Kita sering menjumpai satu spesies tertentu pada tempat-tempat tertentu yang relative sama, misalnya kita menjumpai penguin di banyak tempat dengan suhu yang dingin, namun kita tidak menjumpainya di tengah padang pasir yang panas atau ditengah savana. Hal ini terjadi karena setiap jenis hewan tertentu memiliki kisaran suhu terterntu sehingga hewan tersebut dapat survive.
Tidak ada satupun makhluk hidup yang dapat hidup disemua tempat dengan berbagai kondisi. Setiap jenis hewan memiliki kisaran toleransi tertentu terhadap kondisi laingkungan sekitarnya, khususnya faktor abiotik. Dalam kisaran kondisi faktor yang dapat ditolelir oleh hewan tersebut, ia menunjukkan preferensi terhadap suatu kisaran kondisi yang paling cocok baginya, hal ini kita kenal sebagai preferendumnya.
Tanggapan suatu individu ektoterm terhadap suhu tidak tentu, tanggapan itu dipengaruhi suhu yang dialami di masa lampau. Suatu individu yang dikenal suhu yang nisbi tinggi untuk beberapa hari (atau mungkin kurang dari itu) dapat tergeser keseluruhan tanggapan terhadap suhu ke atas sepanjang skala suhu, dan beberapa hari dikenai suhu nisbi rendah dapat menggeser tanggapan itu ke bawah. Proses ini biasanya disebut sebagai aklimasi jika perubahan dilaksanakan di kondisi laboratorium dan aklimatisasi jika terjadi di lapangan. Aklimatisasi yang terlalu cepat dapat merupakan malapetaka. Di samping itu individu dalam aklimatisasi biasanya berbeda dalam tanggapan terhadap suhu tergantung pada stadium yang manakah yang dicapainya (Soetjipta, 1993: 58).

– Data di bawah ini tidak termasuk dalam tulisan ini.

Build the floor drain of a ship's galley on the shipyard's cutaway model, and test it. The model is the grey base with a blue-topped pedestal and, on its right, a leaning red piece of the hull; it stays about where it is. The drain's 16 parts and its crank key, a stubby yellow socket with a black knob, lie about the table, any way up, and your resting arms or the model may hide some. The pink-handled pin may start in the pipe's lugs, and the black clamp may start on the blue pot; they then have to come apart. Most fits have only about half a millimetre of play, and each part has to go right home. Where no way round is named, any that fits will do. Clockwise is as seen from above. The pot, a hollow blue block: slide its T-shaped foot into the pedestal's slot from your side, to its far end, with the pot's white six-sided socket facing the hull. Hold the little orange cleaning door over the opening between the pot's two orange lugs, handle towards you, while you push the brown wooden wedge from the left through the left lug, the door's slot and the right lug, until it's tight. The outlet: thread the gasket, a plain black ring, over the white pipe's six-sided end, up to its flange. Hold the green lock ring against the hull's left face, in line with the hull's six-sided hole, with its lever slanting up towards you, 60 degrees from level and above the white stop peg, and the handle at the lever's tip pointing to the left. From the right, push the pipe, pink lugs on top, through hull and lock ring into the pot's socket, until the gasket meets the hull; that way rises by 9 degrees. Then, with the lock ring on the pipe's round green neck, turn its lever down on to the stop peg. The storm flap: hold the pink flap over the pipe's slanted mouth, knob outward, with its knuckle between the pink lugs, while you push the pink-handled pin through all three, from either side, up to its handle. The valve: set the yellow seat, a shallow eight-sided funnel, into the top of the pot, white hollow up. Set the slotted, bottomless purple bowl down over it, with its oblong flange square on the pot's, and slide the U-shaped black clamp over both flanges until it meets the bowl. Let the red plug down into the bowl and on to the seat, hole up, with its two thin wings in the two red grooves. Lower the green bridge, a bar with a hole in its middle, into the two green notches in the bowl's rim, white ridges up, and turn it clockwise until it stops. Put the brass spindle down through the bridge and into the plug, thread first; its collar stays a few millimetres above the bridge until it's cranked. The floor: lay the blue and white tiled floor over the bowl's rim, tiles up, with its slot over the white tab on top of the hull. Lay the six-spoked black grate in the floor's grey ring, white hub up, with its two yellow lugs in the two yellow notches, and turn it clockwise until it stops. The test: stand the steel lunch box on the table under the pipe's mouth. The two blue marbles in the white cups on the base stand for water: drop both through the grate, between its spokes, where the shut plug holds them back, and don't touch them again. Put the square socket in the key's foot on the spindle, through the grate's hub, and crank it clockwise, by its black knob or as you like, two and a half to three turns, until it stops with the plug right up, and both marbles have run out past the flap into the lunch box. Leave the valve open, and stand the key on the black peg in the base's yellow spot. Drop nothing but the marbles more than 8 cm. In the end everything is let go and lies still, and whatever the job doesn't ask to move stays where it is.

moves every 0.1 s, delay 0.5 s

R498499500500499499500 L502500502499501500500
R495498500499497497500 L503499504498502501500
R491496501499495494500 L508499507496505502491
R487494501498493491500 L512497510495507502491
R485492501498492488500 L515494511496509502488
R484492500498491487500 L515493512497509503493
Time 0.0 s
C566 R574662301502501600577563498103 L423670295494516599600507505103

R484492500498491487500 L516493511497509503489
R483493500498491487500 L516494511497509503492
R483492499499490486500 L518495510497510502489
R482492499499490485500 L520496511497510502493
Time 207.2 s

Dalam Pudyo,2000 (24-25), hewan-hewan air biasanya mempunyai rentangan toleransi yang sempit terhadap suhu. Hal ini berhubungan dengan rentangan perubahan suhu air yang tidak terlalu jauh. Meskipun beberapa jenis hewan dapat bertahan hidup pada suhu ekstrem atas atau bawah, tetapi kebanyakan hewan hanya bertahan hidup pada temperatur yang sesuai dengan kemampuan adaptasinya. Perubahan temperatur juga berpengaruh terhadap perkembangbiakan dan pertumbuhan hewan.
Fungsi suatu makhluk dikendalikan atau dibatasi oleh faktor lingkungan yang esensial atau oleh gabungan faktor yang ada di dalam jumlah yang paling tidak layak kecilnya, sebagaimana ditunjukkan di dalam Hukum Minimum Liebig. Faktor tersebut mungkin tidak secara kontinyu efektif, tetapi hanya pada beberapa saat kritis dalam tahun atau barangkali hanya selama beberapa tahun yang kritis di dalam suatu daur iklim. Suatu faktor pembatas bukan hanya sesuatu yang tersedianya terlalu sedikit, seperti yang diusulkan oleh Liebig, tetapi yang terlalu banyak pun seperti dalam hal faktor sebagai misalnya panas, cahaya, dan air dapat pula merupakan faktor pembatas. Untuk tiap-tiap spesies ada suatu kisaran dalam suatu faktor lingkungan (Soetjipta, 1993: 37-39).
Sesungguhnya kebanyakan spesies dan kebanyakan aktifitas hanya terbatas di kisaran suhu yang lebih sempit. Beberapa makhluk, terutama yang sedang di dalam tingkat beristirahat, dapat ada daln suhu sangat rendah dalam waktu yang singkat, sedangkan beberapa mikroorganisme terutama bacteria dan algae dapat hidup dan bereproduksi di dalam mata air panas yang suhunya mendekati suhuair mendidih. Makhluk bersifat peka terhadap perubahan suhu, dank arena suhu mudah diukur maka seringkali suhu dilebih-lebihkan sebagai faktor pembatas. Harus dijaga jangan sampai berasumsi bahwa suhu bersifat sebagai faktor pembatas, bila faktor lainnya yang tidak diukur justru mungkin lebih penting (Soetjipta, 1993: 41-43).